Never Trust isContract: The Constructor Bypass

A common requirement in smart contract development is to restrict interactions to human users (Externally Owned Accounts, or EOAs) and ban other smart contracts. This is often done to prevent botting in NFT mints, block flashloan attacks, or simplify governance.
The standard tool for this job is checking the code size of the calling address. If the code size is greater than zero, it's a contract. If it's zero, it's an EOA.
This assumption is dangerously flawed. Relying on this check for security is a fundamental architectural error that advanced attackers routinely exploit.

The Illusion of the "Code Size" Check

The typical implementation looks like this, using inline assembly to query the Ethereum Virtual Machine (EVM):
// VULNERABLE: Do not use for security
function isContract(address account) internal view returns (bool) {
uint256 size;
assembly {
size := extcodesize(account)
}
return size > 0;
}
A developer might use this in a minting function: require(!isContract(msg.sender), "No bots allowed");.
This seems logical.

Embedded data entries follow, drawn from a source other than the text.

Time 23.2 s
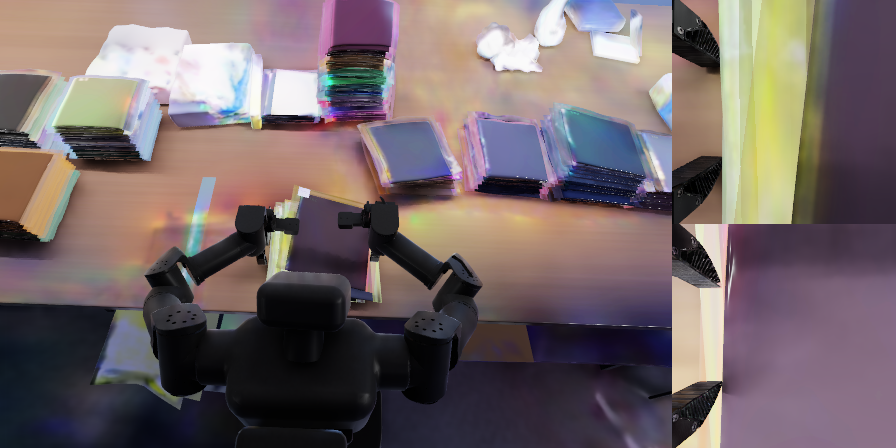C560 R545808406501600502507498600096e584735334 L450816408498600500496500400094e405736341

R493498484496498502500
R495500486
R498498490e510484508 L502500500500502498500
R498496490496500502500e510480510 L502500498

An EOA has no code, so its size is 0. A deployed smart contract has code, so its size is > 0. The logic holds for deployed contracts.

The Constructor Exploit

The vulnerability lies in the lifecycle of an Ethereum smart contract.
When a contract is being deployed, its constructor function is executed. During this specific execution phase, the contract's runtime bytecode has not yet been stored on the blockchain.
At this precise moment, extcodesize(address(this)) returns 0.
An attacker can easily bypass your "EOA only" check by wrapping their attack logic inside the constructor of a malicious contract.
  1. Attacker writes a contract: The constructor calls your vulnerable function (e.g., the NFT mint).
  2. Attacker deploys the contract: The constructor executes.
  3. Your contract checks isContract: It sees the caller has a code size of 0 and allows the transaction to proceed, believing it's a human user.
  4. Attack succeeds: The malicious contract executes the restricted action.
  5. Deployment finishes: The code is stored, and only now does the address have a code size > 0. Too late.

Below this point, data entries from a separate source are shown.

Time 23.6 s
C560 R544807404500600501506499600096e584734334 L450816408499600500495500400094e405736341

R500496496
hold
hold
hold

The Solution: Acknowledge the Limitation

There is no foolproof way to distinguish an EOA from a contract that is currently in its constructor phase using only on-chain data.
If you absolutely must restrict calls to EOAs, the only reliable check is: require(msg.sender == tx.origin, "Contracts not allowed");
This ensures the direct caller (msg.sender) is the same account that initiated the transaction (tx.origin), which must be an EOA.
Warning: Using tx.origin for authentication is generally discouraged because it makes your contract vulnerable to phishing attacks. A user could be tricked into calling a malicious contract that then calls yours, passing the tx.origincheck.
Conclusion: Do not rely on isContract or code size checks for any security-critical logic. Assume any address could be a contract executing from its constructor. Design your protocol to be robust against contract interactions, rather than trying to futilely ban them.